Greenwood Lee is a Grade II* listed building in the Calderdale local planning authority area, England. First listed on 1 November 1961. A Georgian House. 5 related planning applications.

Greenwood Lee

WRENN ID
buried-belfry-moon
Grade
II*
Local Planning Authority
Calderdale
Country
England
Date first listed
1 November 1961
Type
House
Period
Georgian
Source
Historic England listing

Description

Greenwood Lee is a large yeoman clothier's house, with a porch dated 1712, likely contemporary with the whole building. It is constructed of dressed stone with a stone slate roof and rises two storeys.

The house follows a three-room through-passage plan, forming an F-shape to the front and T-shape to the rear, with a kitchen wing set at right angles to the hall. All ground floor windows feature deep chamfering with cavetto mullions, arched lights and sunken spandrels. The service end displays a five-light window with a six-light flat-faced mullioned window above.

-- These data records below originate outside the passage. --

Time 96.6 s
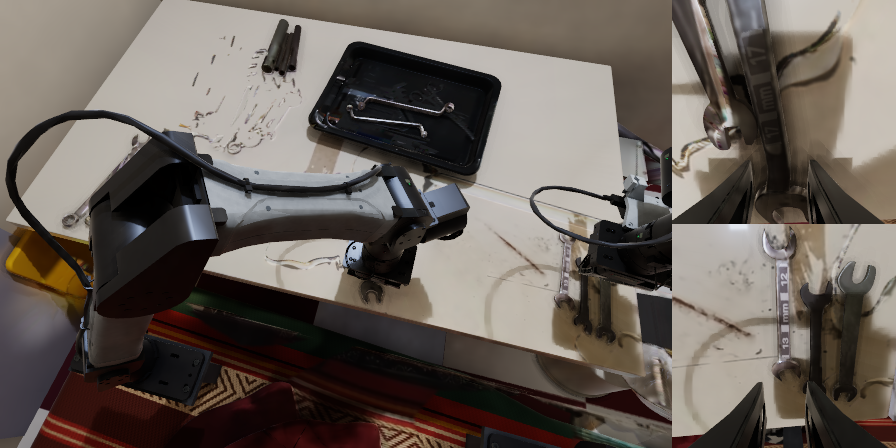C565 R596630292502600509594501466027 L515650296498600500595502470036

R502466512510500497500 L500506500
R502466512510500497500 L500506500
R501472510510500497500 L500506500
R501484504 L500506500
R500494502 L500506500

The gabled porch is a notable feature, with copings, kneelers and carved pineapple finials, a weathered plinth, and a scrolled plinth to the doorway with a richly moulded architrave. A date plaque above the doorway is inscribed "R G S" and records "Robert and Grace Sutcliffe 1712". The doorway itself now forms a two-light window, having been altered, and is protected by an early 20th-century glass and wood porch. The porch chamber above contains a double chamfered mullioned and transomed stepped window of three over five lights, with a hoodmould featuring decorative stops.

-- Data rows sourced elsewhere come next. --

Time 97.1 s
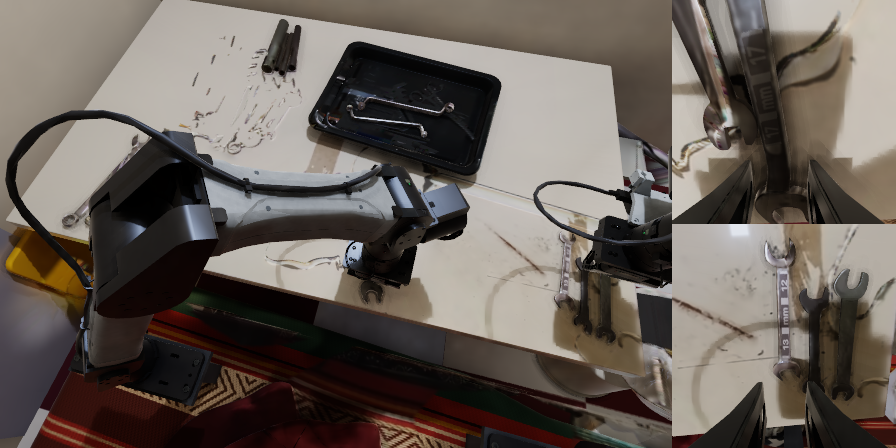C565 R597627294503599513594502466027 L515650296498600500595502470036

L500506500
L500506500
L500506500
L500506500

The housebody has a seven-light window, with a two-light flat-faced mullioned window to the left of a six-light double chamfered mullioned window on the first floor. The parlour wing breaks forward and features a five-light window with a matching five-light double chamfered mullioned window above. It has a coped gable with kneelers and ball finials. The right-hand return wall of the wing contains an extruded stack with rainwater spouts flanking a six-light chamfered mullioned window with a four-light window above on the first floor. A large extruded stack rises to the rear gable of the wing. The rear kitchen wing has a coped gable with kneelers and ball finials, and contains seven-light and two-light chamfered mullioned windows with arched lights, sunken spandrels and cavetto mullions, with a six-light double chamfered mullioned window above on the first floor. The service end rear has a doorway with a deeply roll-moulded surround, a two-light flat-faced mullioned window above, and a three-light cavetto-moulded mullion window with a five-light window above, the latter featuring arched lights and sunken spandrels. Three stacks rise to the ridge.

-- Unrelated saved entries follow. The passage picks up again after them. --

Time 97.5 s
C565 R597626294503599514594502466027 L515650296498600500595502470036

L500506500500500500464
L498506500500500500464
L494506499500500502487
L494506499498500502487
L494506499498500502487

Interior features include a wide segmental arched fireplace in the housebody with cyma-moulded surround and scrolled stops. The entrance hall contains an open-string staircase with risers treated as imposts and paired turned balusters to each riser; a similar copy exists in the housebody. The parlour has an elaborate Victorian marble fireplace and moulded plaster ceiling, while the chamber above has a coved plaster ceiling. The porch chamber retains its original fireplace with stop-chamfered surround.

A significant feature is the narrow full-height space, now a cellar, which divides the service end from the main house, probably from around 1780. This space formerly housed a waterwheel set in a sunken pit with overflow and channel, believed to have powered textile machinery used in an adjacent first-floor room. The rear wing contains a wide segmental arched fireplace with large skewbacks and cyma-moulded surround.

Greenwood Lee is perhaps the latest of the 17th-century type of clothier's residences in the Upper Calder Valley exhibiting an F-plan, and is the only known house in the area that possessed its own waterwheel.